The book has three narrators; the patient, Janus; the visitor, John; and an omniscient narrator who sets the scene, and provides comment and background. In the event you think this might make for a difficult read, quite the opposite is true. This book readily flows along, carried forward by the author’s eloquent and descriptive prose style. The reader eagerly moves from story to story, each one introduced by a dialog between the patient and visitor. Poleskie writes with a rich and full vocabulary, in the manner of such European authors as Bruno Schulz and Witold Gombrowicz, and with the dark praise of obscurity and failure found in Fernando Pessoa.

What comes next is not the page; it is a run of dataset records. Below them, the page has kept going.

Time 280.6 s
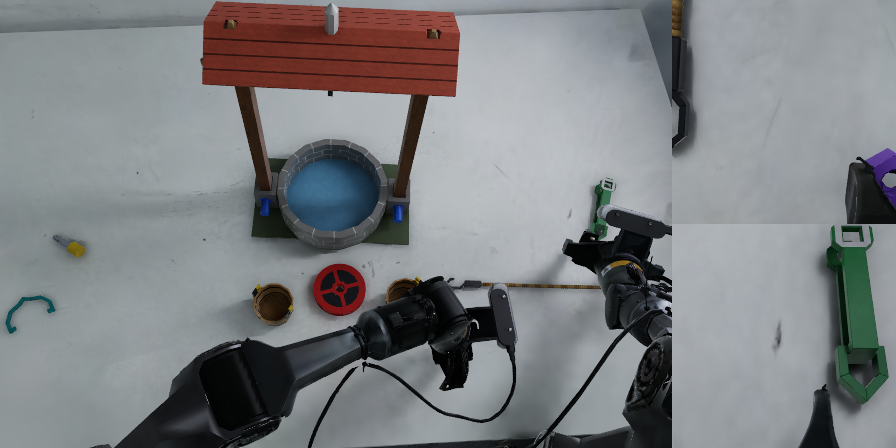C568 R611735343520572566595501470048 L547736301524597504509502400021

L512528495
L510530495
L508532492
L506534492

The story plots themselves are complex and varied, with names like; Scamming, The King of Jingles, A Six Veil Dance, and Whoopee Loot Bag. The stories are told over twelve months, in twelve chapters, and with a final chapter identified only by an ampersand. As they are revealed the stories provide us with an understanding of the storytellers themselves. We learn how the patient acquired the AIDS virus he is dying from, and how the visitor lost his wife to another women. We learn of lives destroyed by circumstances beyond ones control, and how these lives were put back together, only to be lost again. And we learn how two men antagonistic at first, believing they are complete opposites, can come to love one another, realizing that they are not so different after all.
Grater Life is a daring and irreverent book that deserves to be read by a wide audience. This reviewer does not hesitate to give it his highest recommendation.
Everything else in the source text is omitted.